I have known this man since I was about 13 years of age, my first experience with this man doing business was when I was 18, when I bought a car tape deck from him and he helped me install it.  After we got it installed and the transaction was done, the told me he stole it from himself.  He had reported it being stolen and turned it into his insurance company to be reimbursed.  I had no knowledge of this until after the fact, but that memory lodged in my brain forever.

As this man’s life progressed, he had several son’s.  I ended up working with this man later in life, and when he started his family, I had a real fear come over me for him because I knew he knew better in life about his relationship with God than to live in compromise.  I have witnessed to him a number of times, and have been told by him that he knew it was the right way, but he just enjoyed the life that he was living too much.  The fear that came over me was for the life of his son’s, and the fear happened around 15 years before the accident happened, and the accident took his son’s life.  I don’t know why the Lord let me have that fear so many years before it happened, but I have learned something since then that I didn’t totally understand then.

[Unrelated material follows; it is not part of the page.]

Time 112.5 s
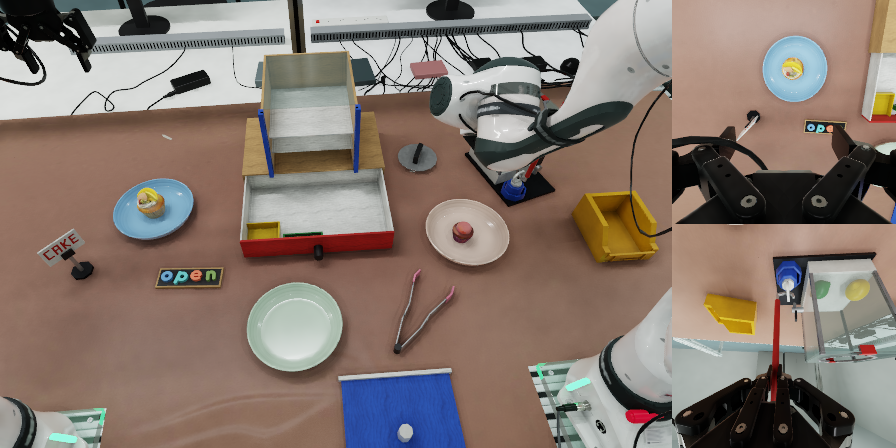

What I didn’t understand then was that “the wages of sin is death”.  When we live in compromise, we are going to experience death in some shape or form.  It may be the death of a loved one, it may be the death of a marriage, or several marriages, it may be the death of our dreams in life, but I can tell you for sure with almost 100% accuracy that death of something very precious to you will happen, when one compromises.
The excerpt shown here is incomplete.